Well, I saw two more films at the Sarasota Film Festival, the Danish film Stealing Rembrandt which had it's US premiere Saturday, and Bedwin Hacker from Tunisia. It's kind of cool to be able to go see movies that almost no one has seen yet, in a movie snob sort of way. Yesterday when I went with my brother to see Stealing Rembrandt, he thought it was pretty funny because everybody who was waiting in line was clearly wealthy, retiree, artsy snob type who were all dressed up, probably just because it was a film festival that they were at. We were both a good thirty years younger than anybody else there. Any time I've gone to a movie around here that's artsy or foreign, my siblings and I are always the youngest people, by far, in the theater.

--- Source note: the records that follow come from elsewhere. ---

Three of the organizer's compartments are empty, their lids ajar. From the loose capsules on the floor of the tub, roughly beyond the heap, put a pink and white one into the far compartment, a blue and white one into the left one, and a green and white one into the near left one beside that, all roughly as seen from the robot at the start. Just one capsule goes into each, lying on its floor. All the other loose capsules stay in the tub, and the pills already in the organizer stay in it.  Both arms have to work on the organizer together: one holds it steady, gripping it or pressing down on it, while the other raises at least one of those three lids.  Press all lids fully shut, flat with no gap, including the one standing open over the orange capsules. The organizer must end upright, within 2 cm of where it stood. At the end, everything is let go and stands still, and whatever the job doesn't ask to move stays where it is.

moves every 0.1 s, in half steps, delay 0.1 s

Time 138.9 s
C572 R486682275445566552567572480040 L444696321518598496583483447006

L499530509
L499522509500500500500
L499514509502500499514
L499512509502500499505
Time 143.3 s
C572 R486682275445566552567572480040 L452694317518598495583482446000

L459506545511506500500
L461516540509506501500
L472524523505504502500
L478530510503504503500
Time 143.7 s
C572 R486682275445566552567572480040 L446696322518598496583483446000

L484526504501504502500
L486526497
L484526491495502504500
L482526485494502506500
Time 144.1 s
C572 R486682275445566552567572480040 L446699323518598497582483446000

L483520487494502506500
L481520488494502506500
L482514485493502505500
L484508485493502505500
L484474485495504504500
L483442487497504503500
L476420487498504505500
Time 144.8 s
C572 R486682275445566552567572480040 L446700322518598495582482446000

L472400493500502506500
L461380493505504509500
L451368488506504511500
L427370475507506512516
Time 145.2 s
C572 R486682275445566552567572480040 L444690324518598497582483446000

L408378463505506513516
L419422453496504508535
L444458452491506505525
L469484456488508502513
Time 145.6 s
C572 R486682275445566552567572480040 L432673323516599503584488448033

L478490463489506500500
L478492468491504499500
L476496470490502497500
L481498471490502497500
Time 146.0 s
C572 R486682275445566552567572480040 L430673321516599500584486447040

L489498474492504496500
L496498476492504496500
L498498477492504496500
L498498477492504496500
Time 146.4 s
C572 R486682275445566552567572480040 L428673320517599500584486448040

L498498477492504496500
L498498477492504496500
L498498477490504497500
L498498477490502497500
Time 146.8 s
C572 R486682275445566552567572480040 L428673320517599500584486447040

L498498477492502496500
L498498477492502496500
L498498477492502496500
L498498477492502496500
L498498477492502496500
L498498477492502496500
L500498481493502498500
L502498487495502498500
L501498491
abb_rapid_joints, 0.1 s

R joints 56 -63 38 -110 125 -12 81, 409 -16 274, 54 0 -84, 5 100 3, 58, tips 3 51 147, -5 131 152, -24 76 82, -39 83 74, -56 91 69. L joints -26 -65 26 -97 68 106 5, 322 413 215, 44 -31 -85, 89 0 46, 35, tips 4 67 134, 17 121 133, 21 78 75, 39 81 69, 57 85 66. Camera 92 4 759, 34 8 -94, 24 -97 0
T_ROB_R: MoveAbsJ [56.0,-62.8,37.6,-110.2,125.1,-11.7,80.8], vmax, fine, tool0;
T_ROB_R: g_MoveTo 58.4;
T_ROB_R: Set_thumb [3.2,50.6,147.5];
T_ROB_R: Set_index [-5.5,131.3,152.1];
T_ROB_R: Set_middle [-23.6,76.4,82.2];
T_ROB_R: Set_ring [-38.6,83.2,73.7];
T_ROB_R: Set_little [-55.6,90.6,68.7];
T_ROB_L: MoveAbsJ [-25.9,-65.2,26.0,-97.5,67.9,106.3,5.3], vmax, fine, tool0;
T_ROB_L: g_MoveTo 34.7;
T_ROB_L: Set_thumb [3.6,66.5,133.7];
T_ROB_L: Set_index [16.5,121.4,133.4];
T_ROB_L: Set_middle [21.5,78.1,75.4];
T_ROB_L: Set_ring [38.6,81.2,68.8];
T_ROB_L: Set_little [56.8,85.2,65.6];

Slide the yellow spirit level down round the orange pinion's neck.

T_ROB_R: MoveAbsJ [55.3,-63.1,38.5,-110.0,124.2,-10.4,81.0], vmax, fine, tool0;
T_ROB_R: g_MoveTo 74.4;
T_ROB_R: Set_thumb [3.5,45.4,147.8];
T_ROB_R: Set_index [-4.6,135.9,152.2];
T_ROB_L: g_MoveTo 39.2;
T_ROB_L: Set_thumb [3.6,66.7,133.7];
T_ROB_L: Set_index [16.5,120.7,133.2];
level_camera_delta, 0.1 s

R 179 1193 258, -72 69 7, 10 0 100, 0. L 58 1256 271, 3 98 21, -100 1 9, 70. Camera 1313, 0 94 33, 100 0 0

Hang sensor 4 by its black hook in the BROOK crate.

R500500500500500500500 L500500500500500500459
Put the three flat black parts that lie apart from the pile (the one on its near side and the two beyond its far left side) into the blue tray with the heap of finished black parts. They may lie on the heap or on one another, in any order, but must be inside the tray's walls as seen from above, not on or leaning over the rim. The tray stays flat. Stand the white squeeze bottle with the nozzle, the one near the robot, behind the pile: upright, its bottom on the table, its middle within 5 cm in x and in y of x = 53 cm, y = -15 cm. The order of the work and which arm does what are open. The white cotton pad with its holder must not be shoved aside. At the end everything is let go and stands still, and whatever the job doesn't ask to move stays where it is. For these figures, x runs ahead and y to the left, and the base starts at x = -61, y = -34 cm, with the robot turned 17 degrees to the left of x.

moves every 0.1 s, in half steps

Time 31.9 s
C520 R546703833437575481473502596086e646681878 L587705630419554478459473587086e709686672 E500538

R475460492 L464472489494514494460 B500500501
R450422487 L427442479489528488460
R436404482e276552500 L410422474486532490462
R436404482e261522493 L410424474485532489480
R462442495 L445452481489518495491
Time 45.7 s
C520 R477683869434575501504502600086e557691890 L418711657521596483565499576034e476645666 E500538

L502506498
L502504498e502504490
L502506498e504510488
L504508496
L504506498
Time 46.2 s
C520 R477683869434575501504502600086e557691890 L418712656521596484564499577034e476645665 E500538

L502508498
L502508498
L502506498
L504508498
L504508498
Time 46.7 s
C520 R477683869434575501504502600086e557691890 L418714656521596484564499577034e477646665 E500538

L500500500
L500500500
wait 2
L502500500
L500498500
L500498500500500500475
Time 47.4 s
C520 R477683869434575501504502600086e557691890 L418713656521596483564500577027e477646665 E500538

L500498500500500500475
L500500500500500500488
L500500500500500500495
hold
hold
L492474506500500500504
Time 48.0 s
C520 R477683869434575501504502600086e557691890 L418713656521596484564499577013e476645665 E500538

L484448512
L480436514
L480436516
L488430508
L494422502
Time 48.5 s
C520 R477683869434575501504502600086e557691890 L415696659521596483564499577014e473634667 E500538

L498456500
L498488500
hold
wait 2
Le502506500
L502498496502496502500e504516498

Bedwin Hacker is the first movie I've seen where computers and hacking were involved that I didn't sit there the whole time thinking how ridiculous the movie is. The film centers around a woman in Tunisia who is hacking into satellite transmissions to send what were basically Tunisian nationalist messages over the French airwaves (I didn't realize this was possible, but apparently, it's happened before). Not knowing enough about Tunisian history and Tunisian/French relations, the motivations for hacking didn't entirely make sense, though it seemed to be partly motivated by French crackdown on illegal Tunisian immigration, and partly a way of encouraging Tunisian's living in France to embrace their national and ethnic pride. As Kalt, the hacker, is wreaking havoc (and becoming a Kevin Mitnick style folk hero), the French police are trying to figure out who is doing it, and to track her down. One interesting thing about the movie is that all of the computer-savvy people are women--Kalt, her 10 yr old niece who is also involved in hacking the satellite systems, and the French intelligence agent who's trying to catch them. In America, the stereotype is of the teenage pizza-eating male hacker, but here you have a movie from Tunisia, of all places, where you find female geeks. If Bedwin Hacker makes it into any theaters or on video in the US (I don't think it has a US distributor yet), I would recommend watching it.
Stealing Rembrandt is inspired by a real-life heist of two paintings from an art museum in Denmark. The erstwhile thieves didn't realize that one of those paintings was in fact the only Rembrandt in Denmark. Stealing Rembrandt takes that story, and turns it into a tale of four small time thieves who acidentally steal the wrong painting when the father and his partner in crime go to lift another painting in a robbery planned by the son and his roommate. It's not so easy to get rid of a Rembrandt when the entire country, the Danish police, Interpol, and crime figures are all trying to find it. It's a very funny movie, though there are also moving dramatic elements mixed in. Judging from the response at the film festival, it might actually have a chance to get picked up by a US distributor, which would be great. If it does make it to theaters, I highly recommend going to see it.